Figures & data
Figure 1. (A) Graphical representation of the four constructs. (B) Sequence comparison of the loop deletion region of the relevant constructs with the rat ortholog GLRA1_RAT. (C) Outline of the N-terminus of constructs 2–4; construct 1 is not listed, as a mixture of sequences was observed. It should be noted that all constructs except construct 4 possess N-terminal heterogeneity. The identified cleavage sites are marked with a ↓ and the given numbers correspond to the native GlyR protein sequence (isoform b, P23415-2). This Figure is reproduced in color in Molecular Membrane Biology online.
Table I. Representation of all constructs generated during this work. They differ in the position of the TEV cleavage site, length of loop 2, N-terminal and C-terminal tags, N-terminal modifications, P. pastoris strains and expression vectors. Only the first four constructs are discussed as those predominantly contribute to the outcome of this work.
Table II. Characteristics of the main gel filtration peak and melting temperatures of the individual constructs in complex with agonist and antagonist, respectively.
Figure 2. (A) SDS-PAGE of purified GlyR. The second lane displays construct 1 with a distinct band for GlyR between the marker at 38 and 49 kDa and significant degradation products at 38 and 7 kDa. Construct 2 shows a significant reduction of degradation products visualized by a faint band at 38 kDa in addition to the dominant band between the marker at 38 and 49 kDa (lane 3). The last two lanes represent construct 3 and 4, where only a single band characteristic for GlyR is observed. (B) Blue-Native PAGE of construct 2–4. For construct 2 (lane 2), several equally strong bands at higher molecular weights were observed indicating protein aggregation. The other two constructs (lane 3, 4) solely show a strong band between 242 and 480 kDa, characteristic for the pentameric complex.

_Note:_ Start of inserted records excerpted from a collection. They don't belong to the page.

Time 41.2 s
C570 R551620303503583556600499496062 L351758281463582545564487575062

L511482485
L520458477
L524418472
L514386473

Figure 3. Gel filtration profile of GlyR expressed using construct 2, 3 and 4 using a superdex 200 10/300 GL gelfiltration column. For better visualization, the curves were normalized prior plotting. This Figure is reproduced in color in Molecular Membrane Biology online.

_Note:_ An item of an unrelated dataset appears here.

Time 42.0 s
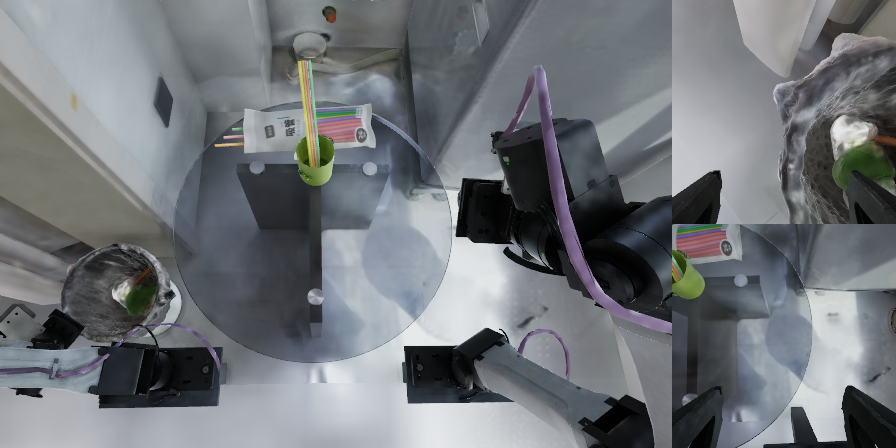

Figure 4. Thermal denaturation curves of (A) construct 2 and (B) construct 4. The traces are outlined using the following color scheme: GlyR (purple), in complex with 10 μM strychnine (blue) and 4.5 mM glycine (yellow). Data were continuously recorded using a Jasco J-715 spectropolarimeter at 220 nm in the temperature range from 25–95°C at 1°C/min intervals and a protein concentration of 0.5 mg/ml. The constructs exhibit a clear temperature shift upon addition of strychnine. This Figure is reproduced in color in Molecular Membrane Biology online.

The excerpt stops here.